A substring is a contiguous run of characters — 'abcd' and 'efabcdgh' share the substring 'abcd' because those four characters appear next to each other in both strings. A subsequence is a sequence of characters in the same order but NOT necessarily contiguous — 'abcd' and 'axbycdz' share the subsequence 'abcd' because those four characters appear in both strings in the same left-to-right order, even though they are separated by other characters in the second. The substring is always shorter than or equal to the subsequence; they are equal only when the common part is genuinely contiguous in both strings.

What is this useful for?

Plagiarism detection — if two essays share a long contiguous substring, that's strong evidence one was copied from the other. Code diff debugging — finding the unchanged block between two versions of a file helps you focus on the actually-edited regions. DNA sequence alignment — subsequences are how biologists find shared genetic material between species. Text deduplication — identifying near-duplicate paragraphs in a large corpus.
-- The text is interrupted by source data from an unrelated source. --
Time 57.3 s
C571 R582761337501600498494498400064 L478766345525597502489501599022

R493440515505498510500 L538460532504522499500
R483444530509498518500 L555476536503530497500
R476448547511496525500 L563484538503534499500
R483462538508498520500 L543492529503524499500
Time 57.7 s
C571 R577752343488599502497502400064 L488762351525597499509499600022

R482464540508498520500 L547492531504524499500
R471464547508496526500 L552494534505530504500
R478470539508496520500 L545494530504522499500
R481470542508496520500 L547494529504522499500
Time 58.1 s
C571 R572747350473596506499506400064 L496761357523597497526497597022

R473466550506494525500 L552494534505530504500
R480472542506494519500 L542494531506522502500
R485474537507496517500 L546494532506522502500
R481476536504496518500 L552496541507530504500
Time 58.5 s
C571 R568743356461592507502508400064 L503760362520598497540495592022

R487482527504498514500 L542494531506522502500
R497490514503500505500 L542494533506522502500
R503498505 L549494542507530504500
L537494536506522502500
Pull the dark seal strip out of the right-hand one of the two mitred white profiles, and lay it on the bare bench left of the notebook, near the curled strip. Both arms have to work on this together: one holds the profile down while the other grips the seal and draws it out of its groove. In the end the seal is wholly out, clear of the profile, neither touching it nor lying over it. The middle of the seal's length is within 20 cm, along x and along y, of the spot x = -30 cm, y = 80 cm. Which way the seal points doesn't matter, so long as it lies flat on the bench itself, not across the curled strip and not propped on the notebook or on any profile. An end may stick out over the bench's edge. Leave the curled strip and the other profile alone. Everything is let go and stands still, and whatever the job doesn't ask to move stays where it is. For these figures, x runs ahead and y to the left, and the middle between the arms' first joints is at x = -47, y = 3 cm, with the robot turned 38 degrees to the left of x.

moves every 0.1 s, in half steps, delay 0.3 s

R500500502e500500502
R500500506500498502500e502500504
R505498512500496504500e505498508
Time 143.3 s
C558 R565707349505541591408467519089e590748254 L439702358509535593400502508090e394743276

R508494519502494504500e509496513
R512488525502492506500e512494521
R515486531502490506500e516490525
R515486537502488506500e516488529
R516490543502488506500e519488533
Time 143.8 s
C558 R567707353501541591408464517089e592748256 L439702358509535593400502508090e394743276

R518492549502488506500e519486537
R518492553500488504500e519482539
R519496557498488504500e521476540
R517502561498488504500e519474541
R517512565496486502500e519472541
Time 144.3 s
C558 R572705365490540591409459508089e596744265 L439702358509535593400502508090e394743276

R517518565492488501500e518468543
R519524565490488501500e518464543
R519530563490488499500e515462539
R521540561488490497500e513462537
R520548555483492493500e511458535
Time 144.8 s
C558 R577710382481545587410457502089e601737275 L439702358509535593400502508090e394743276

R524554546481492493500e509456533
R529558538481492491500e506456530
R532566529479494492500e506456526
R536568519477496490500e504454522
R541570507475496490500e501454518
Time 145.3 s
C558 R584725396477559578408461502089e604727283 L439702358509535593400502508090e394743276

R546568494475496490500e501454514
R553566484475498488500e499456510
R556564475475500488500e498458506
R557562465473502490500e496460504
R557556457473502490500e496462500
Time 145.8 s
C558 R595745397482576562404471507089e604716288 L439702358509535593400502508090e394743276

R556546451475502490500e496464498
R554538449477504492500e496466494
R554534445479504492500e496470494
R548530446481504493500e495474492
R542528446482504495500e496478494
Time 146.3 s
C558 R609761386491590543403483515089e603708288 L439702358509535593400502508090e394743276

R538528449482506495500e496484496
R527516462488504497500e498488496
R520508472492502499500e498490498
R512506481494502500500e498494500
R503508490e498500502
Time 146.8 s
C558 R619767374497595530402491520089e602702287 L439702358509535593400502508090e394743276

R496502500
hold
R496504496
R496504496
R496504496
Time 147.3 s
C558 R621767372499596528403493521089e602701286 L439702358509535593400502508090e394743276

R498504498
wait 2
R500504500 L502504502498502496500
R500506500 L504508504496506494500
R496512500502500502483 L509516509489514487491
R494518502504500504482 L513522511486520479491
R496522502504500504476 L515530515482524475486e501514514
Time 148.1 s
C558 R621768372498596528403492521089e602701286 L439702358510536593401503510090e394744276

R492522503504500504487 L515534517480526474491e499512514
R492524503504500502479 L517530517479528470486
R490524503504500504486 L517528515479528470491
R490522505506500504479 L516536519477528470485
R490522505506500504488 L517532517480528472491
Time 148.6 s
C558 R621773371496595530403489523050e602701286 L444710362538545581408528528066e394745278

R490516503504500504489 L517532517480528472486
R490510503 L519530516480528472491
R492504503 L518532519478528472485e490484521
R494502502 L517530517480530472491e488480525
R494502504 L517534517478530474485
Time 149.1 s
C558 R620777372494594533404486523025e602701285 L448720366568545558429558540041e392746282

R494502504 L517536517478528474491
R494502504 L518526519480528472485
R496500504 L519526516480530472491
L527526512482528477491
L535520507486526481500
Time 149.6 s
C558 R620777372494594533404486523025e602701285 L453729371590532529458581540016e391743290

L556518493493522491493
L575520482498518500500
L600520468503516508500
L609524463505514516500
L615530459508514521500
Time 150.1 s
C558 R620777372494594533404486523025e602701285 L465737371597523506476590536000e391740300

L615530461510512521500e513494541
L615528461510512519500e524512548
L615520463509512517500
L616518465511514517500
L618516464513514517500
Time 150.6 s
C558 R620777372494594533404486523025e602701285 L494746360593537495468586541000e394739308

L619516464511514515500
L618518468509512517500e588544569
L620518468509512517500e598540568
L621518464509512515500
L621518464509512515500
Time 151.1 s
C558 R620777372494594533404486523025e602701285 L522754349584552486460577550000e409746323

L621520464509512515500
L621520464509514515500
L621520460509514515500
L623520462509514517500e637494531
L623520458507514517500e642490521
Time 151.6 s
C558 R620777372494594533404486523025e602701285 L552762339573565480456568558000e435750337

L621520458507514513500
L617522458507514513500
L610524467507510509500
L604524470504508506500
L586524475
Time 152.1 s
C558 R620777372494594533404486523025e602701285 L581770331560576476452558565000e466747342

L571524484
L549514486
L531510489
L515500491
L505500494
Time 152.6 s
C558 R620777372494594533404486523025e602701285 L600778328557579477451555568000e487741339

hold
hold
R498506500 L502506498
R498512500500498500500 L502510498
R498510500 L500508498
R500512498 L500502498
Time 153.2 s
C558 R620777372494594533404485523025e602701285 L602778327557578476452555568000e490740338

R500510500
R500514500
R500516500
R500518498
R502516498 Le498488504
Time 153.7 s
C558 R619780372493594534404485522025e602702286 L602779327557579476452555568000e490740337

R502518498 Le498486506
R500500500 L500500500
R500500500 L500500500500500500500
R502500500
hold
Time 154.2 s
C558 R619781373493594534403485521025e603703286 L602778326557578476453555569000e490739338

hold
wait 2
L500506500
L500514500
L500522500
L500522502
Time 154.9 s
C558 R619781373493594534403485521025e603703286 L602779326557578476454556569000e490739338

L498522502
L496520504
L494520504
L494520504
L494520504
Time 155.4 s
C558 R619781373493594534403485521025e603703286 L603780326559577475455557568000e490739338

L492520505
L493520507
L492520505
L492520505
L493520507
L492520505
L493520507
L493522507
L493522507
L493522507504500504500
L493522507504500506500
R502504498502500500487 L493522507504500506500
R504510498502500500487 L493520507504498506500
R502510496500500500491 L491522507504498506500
Diff tools (git diff, GNU diff) use variants of the LCS algorithm to compute what changed between two files.

How does the algorithm work?

Both versions use dynamic programming with a 2-dimensional table. For substring: entry (i, j) stores the length of the longest common substring ending exactly at position i in string A and position j in string B. If the characters match, the value is (i−1, j−1) + 1; otherwise it's 0 (the run is broken). For subsequence: entry (i, j) stores the length of the longest common subsequence considering the first i characters of A and the first j of B. If characters match, value is (i−1, j−1) + 1; otherwise it's the maximum of (i−1, j) and (i, j−1). Both run in O(m × n) time and memory, where m and n are the string lengths.

When there are ties, which match does the tool return?

For substring: the leftmost match encountered during the scan of string A. For subsequence: the one reconstructed by a canonical backtrack through the DP table, which biases toward taking matches that are in the lower-right corner of the table first. Neither is 'more correct' than any other — they're all equally valid maximal matches. If you need to find all maximal matches, the algorithm can be extended to backtrack multiple paths, but this tool just reports one.

How long can the input strings be?

The algorithm is O(m × n) in both time and memory, so input sizes of a few thousand characters each run comfortably in the browser. Ten thousand × ten thousand is 100 million operations and 100 million cells in the DP table, which is slow but still works. For genuinely long inputs (megabytes), specialised algorithms with better memory profiles exist (Hirschberg's for LCS subsequence, suffix arrays for substring), but they're not needed for the use cases this tool targets.